Выбрать главу

— Беспорядки, беспорядки, — неожиданно громко заговорил он, — везде беспорядки… большое государство… трудно женщине.

— Ваше высочество, — поднялся посланник, взглянув на часы, — мне пора. Но перед уходом я должен выполнить приятное поручение. — Он поклонился. — Ваше высочество, миссис Кейт скоро уезжает на родину и решила на память преподнести вашей светлейшей супруге этот маленький сувенир. — Англичанин вынул из кармана атласную коробочку и открыл ее.

Великий князь с любопытством взглянул на большую бриллиантовую брошь.

— Какие камни! Прелесть! Передайте глубочайшую благодарность миссис Кейт. Но чем я отблагодарю? Я, право, затрудняюсь…

— Не затрудняйтесь, ваше высочество. У меня к вам будет только одна просьба.

Наследник поднял жиденькие брови. Его небольшая головка дернулась.

— О, не беспокойтесь, ваше высочество, просьба самая маленькая, — поспешил успокоить великого князя посланник. Он помолчал. — Подарите мне это, ваше высочество. — Кейт взял в руки поморскую жалобу.

Брови наследника еще больше поднялись.
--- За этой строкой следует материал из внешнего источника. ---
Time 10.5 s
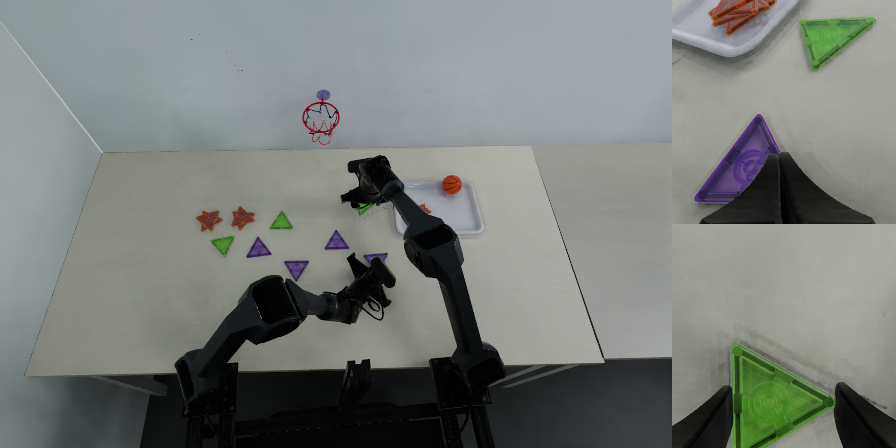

Да и как не удивляться чудаковатому англичанину!

— Этот конверт… О дорогой сэр, но это ничтожно! — воскликнул он. — Если хотите, прошу вас! — Великий князь склонил голову. — Однако меня мучает любопытство, зачем вам этот конверт?

— Благодарю вас, ваше высочество, вы так великодушны… Итак, я считаю конверт своей собственностью. — Посланник взглянул на великого князя.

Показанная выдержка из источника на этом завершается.